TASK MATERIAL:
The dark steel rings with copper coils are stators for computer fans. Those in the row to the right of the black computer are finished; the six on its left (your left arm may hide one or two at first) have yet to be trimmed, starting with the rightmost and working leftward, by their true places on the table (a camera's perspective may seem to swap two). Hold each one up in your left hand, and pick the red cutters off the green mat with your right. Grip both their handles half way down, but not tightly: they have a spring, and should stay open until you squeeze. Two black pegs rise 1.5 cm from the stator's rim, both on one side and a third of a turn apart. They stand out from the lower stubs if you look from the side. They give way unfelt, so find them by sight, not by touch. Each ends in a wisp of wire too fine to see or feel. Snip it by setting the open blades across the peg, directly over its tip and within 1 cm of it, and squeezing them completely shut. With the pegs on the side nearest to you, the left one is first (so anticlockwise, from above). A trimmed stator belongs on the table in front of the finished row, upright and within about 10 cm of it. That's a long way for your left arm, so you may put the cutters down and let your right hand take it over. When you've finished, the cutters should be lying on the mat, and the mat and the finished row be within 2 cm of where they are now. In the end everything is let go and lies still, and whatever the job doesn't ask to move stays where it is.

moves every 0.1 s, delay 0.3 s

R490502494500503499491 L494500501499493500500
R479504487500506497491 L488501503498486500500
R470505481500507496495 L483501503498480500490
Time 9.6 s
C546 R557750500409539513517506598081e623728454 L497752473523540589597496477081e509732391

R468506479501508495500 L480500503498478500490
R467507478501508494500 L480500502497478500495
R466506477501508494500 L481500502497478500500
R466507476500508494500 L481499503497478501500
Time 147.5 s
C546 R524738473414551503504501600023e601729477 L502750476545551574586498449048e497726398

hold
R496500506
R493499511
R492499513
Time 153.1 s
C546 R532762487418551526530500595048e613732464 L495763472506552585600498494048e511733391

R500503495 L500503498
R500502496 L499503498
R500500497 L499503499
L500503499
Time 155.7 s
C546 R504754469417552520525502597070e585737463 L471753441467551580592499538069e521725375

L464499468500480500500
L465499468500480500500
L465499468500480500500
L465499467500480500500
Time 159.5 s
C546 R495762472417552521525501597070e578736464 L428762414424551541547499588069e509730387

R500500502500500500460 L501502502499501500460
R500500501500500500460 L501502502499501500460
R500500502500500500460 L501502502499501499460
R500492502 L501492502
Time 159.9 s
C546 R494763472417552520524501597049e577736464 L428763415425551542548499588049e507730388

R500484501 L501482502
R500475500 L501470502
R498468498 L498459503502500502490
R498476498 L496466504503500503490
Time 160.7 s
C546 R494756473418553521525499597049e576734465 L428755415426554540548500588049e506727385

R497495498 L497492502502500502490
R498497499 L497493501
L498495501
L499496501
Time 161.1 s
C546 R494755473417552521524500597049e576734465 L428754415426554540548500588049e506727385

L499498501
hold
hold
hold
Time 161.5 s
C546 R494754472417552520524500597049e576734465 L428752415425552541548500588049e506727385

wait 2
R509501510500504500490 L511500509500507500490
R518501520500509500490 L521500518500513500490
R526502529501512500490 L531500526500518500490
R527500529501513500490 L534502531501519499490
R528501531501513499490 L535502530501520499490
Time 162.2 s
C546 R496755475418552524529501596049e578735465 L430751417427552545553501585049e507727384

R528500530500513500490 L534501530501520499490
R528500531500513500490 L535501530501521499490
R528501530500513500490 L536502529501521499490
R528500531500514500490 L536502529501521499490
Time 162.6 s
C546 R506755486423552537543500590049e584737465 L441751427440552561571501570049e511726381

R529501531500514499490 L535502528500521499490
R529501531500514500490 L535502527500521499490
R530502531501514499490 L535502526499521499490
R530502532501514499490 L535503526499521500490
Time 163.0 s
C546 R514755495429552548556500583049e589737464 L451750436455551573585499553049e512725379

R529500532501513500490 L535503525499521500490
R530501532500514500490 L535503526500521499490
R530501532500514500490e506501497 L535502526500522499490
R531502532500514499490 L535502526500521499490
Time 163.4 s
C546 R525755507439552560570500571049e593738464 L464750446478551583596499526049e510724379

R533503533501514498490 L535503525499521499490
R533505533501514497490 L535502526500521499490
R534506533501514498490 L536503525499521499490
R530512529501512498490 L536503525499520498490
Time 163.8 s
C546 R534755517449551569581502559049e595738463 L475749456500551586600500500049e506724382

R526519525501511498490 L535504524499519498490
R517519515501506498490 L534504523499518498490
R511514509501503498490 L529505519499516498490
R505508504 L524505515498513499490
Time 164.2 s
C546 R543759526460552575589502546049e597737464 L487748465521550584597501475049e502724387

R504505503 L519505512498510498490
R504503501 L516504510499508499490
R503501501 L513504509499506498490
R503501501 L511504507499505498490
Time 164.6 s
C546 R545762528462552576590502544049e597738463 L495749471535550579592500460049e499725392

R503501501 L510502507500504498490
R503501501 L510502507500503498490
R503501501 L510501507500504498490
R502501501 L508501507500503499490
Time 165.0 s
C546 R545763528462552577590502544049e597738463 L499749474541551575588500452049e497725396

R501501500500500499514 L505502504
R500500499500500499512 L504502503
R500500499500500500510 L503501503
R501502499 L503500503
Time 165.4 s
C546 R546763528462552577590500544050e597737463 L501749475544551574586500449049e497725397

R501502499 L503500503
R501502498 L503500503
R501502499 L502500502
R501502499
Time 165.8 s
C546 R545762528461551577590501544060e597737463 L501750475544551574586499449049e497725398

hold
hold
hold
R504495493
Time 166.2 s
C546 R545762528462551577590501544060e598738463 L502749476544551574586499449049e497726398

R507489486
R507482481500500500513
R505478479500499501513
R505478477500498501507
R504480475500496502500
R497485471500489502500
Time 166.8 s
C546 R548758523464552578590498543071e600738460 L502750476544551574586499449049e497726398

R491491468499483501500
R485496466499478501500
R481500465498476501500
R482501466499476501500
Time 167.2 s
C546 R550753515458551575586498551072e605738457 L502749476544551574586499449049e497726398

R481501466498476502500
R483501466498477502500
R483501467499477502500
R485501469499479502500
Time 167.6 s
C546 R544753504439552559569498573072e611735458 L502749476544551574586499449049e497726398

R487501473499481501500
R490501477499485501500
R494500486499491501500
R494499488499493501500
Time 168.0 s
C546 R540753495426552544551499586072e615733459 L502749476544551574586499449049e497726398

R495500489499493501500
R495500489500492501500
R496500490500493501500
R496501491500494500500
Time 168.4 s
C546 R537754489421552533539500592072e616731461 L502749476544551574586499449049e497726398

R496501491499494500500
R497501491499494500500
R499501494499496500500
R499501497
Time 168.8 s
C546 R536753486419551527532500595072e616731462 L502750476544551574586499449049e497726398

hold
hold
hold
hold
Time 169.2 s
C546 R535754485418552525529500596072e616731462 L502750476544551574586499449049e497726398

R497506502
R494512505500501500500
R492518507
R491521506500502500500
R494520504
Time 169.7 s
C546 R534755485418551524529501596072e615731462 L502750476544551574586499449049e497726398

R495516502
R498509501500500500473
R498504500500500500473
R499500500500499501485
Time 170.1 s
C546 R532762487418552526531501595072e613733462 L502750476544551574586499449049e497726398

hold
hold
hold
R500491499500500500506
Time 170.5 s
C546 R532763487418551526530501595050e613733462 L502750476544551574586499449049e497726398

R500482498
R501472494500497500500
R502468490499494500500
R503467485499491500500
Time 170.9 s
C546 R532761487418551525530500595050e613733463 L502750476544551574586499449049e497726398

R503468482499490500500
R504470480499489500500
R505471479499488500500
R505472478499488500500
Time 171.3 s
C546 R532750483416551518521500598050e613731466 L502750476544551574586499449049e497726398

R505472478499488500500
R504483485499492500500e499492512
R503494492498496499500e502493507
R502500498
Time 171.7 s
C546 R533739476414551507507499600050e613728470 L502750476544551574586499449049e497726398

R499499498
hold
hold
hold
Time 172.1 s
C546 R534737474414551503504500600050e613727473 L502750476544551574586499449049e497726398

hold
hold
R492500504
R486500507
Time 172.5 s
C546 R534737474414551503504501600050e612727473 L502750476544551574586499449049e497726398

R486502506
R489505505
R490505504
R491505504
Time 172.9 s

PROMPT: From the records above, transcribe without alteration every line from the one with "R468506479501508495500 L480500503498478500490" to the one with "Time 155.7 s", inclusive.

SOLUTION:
R468506479501508495500 L480500503498478500490
R467507478501508494500 L480500502497478500495
R466506477501508494500 L481500502497478500500
R466507476500508494500 L481499503497478501500
Time 147.5 s
C546 R524738473414551503504501600023e601729477 L502750476545551574586498449048e497726398

hold
R496500506
R493499511
R492499513
Time 153.1 s
C546 R532762487418551526530500595048e613732464 L495763472506552585600498494048e511733391

R500503495 L500503498
R500502496 L499503498
R500500497 L499503499
L500503499
Time 155.7 s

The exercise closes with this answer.